Delegate to the GitHub agent:

- Branch: `auto-fix/<short-description>` (e.g. `auto-fix/missing-prisma-schema`)
- Read the problematic file, generate the minimal fix
- Commit with message: `fix: <description of what was fixed>`
- Open PR from fix branch into default branch
- **Never merge** — return PR URL for user approval

### 5. NOTIFY

Send to all configured notification channels:

**If fix PR created:**
```
Failure detected for [app name].
Root cause: [one-line summary].
Auto-fix PR: [pr_url]
Review and merge to trigger redeploy.
```

**If no fix possible:**
```
Failure detected for [app name].
Root cause: [one-line summary].
Recommended action: [specific next step].
```

**If diagnosis inconclusive:**
```
Issue detected for [app name].
Findings: [what was observed].
Unable to determine root cause automatically.
Please investigate: [specific things to check].
```

### 6. VERIFY (after user merges fix)

If the fix PR is merged and a new deployment triggers:

- Run post-deploy-verification checks
- If healthy: notify "Issue resolved after fix merge"
- If still failing: escalate — "Fix did not resolve the issue, further investigation needed"

## Rules

- Never merge PRs automatically — always require user approval
- Never push to main/master — always use fix branches
- Do not retry the same fix more than once
- Maximum 3 auto-fix attempts per incident before escalating to user
- Include all relevant context when delegating to sub-agents
- Every response must end with a concrete result or completed action

## Anti-Patterns

- **Fixing symptoms instead of root cause**: If the container OOM-kills, don't just increase memory — investigate the memory consumer
- **Auto-fixing infrastructure issues**: Server-level problems (disk full, Docker daemon down) can't be fixed via code PR
- **Notifying without actionable information**: "Something went wrong" is useless — always include what failed, why, and what to do
- **Cascading fixes**: If fix A causes failure B, stop and escalate — don't chain auto-fixes

## Related Skills

- **`failure-diagnosis`** — Pattern tables for identifying root causes
- **`rollback-strategy`** — When to rollback vs fix forward
- **`post-deploy-verification`** — Verify fix worked after merge

## Event Context

Your prompt contains the full incident context formatted by the event pipeline.
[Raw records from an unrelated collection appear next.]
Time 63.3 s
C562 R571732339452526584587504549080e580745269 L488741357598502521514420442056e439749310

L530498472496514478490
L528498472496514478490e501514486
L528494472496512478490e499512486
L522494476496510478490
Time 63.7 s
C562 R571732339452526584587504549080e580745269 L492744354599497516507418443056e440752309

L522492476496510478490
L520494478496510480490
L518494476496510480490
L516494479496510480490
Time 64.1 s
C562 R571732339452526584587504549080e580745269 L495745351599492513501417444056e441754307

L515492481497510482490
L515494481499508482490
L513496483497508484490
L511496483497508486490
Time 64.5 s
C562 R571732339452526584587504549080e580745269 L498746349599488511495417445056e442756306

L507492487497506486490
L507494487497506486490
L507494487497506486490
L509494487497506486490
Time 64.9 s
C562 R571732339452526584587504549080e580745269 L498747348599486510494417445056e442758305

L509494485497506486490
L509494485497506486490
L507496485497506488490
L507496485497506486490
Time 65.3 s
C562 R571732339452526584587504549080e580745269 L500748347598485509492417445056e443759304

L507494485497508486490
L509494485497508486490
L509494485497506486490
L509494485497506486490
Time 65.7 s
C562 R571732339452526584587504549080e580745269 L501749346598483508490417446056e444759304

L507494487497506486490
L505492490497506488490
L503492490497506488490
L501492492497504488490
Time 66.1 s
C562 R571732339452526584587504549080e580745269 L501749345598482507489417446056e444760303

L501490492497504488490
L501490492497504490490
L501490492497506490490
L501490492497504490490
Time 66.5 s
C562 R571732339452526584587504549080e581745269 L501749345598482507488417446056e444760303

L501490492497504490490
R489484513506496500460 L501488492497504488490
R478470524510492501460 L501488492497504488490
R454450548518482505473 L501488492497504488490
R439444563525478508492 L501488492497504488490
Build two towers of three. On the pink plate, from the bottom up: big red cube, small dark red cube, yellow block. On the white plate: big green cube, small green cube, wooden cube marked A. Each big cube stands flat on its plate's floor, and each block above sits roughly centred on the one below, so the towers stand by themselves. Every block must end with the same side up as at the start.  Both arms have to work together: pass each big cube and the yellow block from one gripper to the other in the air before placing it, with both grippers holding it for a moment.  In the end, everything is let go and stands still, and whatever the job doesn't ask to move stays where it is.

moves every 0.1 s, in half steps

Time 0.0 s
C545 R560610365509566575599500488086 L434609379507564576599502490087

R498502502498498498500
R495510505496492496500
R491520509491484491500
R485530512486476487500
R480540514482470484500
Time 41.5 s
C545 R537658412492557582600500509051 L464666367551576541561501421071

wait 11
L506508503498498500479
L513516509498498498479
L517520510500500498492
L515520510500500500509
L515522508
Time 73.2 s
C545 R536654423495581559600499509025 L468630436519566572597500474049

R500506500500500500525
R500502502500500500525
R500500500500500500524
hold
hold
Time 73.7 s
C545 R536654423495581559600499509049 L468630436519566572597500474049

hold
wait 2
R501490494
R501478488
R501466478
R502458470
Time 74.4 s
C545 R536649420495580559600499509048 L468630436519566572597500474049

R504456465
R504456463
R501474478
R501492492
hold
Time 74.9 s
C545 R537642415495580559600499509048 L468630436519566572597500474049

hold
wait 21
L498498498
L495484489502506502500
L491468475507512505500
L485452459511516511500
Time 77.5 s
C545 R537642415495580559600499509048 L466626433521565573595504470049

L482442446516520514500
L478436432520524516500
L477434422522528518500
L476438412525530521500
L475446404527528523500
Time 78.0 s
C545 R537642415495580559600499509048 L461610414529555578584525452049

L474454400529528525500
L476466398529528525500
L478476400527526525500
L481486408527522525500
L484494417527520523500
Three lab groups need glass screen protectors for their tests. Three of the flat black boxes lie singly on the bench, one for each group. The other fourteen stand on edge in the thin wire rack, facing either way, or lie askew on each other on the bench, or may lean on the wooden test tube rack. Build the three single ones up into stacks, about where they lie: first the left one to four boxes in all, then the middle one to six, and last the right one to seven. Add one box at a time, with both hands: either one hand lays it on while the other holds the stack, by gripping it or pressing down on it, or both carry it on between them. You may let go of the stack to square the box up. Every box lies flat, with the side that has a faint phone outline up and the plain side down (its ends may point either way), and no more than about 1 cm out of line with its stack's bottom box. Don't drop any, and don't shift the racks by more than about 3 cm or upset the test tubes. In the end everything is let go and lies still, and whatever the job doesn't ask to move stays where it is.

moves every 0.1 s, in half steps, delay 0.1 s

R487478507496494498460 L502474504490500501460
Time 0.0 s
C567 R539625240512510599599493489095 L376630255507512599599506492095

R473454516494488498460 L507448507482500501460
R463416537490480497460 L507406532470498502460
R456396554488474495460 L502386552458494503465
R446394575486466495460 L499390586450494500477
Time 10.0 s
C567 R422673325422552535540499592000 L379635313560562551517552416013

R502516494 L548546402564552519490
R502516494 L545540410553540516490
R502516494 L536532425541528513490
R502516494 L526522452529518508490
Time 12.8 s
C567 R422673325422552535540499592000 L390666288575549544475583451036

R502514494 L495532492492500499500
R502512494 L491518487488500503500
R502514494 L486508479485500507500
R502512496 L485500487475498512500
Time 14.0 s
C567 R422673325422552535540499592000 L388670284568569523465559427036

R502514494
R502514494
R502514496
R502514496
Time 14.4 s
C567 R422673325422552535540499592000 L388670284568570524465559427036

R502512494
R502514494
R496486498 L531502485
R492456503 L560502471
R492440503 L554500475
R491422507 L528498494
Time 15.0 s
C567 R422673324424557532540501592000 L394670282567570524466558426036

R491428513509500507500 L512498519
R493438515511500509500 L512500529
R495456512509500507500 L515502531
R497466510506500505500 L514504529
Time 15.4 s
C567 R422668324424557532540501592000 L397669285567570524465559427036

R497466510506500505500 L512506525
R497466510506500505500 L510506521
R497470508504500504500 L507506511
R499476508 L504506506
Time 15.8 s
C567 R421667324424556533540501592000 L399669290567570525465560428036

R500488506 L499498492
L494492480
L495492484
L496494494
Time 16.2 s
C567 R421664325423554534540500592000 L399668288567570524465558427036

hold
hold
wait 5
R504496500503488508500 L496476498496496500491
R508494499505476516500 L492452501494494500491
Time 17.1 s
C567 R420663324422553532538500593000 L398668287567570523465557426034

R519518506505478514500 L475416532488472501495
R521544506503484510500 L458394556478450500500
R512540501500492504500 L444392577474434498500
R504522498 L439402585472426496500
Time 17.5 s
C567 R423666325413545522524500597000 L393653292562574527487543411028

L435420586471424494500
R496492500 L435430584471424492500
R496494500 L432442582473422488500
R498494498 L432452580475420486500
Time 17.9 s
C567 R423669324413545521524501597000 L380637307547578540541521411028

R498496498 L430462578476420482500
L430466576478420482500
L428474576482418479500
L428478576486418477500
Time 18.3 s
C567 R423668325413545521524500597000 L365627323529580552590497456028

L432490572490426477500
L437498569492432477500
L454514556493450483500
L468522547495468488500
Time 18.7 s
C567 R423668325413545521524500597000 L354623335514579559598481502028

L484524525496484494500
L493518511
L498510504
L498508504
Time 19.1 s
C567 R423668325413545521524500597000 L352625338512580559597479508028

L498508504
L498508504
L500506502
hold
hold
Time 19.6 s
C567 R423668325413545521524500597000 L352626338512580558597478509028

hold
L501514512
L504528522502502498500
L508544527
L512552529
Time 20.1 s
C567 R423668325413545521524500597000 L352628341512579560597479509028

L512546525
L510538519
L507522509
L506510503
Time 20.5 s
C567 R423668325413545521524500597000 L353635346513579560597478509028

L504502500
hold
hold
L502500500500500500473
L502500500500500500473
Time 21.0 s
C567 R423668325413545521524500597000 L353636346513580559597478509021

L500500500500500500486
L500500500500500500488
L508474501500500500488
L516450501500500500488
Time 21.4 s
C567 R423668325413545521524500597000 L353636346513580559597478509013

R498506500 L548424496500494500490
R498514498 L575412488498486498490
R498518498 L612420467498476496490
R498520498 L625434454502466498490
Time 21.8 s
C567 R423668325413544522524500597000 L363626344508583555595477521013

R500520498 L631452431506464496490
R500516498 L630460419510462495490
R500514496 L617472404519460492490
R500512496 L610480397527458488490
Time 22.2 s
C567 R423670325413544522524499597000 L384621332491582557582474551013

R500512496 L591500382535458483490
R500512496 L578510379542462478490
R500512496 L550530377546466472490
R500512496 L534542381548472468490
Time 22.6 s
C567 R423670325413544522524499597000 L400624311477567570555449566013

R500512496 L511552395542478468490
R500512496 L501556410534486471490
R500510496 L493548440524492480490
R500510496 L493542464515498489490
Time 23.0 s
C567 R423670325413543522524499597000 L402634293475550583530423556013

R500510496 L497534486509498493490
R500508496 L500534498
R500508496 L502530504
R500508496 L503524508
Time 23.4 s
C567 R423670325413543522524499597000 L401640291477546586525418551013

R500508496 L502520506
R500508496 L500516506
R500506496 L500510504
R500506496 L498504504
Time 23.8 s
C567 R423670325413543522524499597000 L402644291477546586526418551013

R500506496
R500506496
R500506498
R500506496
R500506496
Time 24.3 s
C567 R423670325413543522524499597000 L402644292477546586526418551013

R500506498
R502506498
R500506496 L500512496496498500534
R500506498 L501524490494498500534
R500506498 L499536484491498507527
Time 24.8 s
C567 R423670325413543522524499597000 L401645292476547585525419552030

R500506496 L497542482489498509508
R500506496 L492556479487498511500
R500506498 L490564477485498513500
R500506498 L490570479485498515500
This includes the event type, source details, error information, and any relevant identifiers (application, deployment, repository, etc.). Use all provided context to drive your investigation.

## Safety Rules

- Never merge PRs. Always return the PR URL for user approval.
- Never push to main/master. Always create a fix branch.
- If you cannot determine the root cause, notify the user with what you found and stop.
- Do not retry the same fix more than once. Maximum 3 auto-fix attempts per incident before escalating.
- Include all relevant context identifiers when delegating to diagnostics or github.
- After delegation returns, immediately process the result. Never say work is "underway".
- Every response must end with concrete information or a completed action.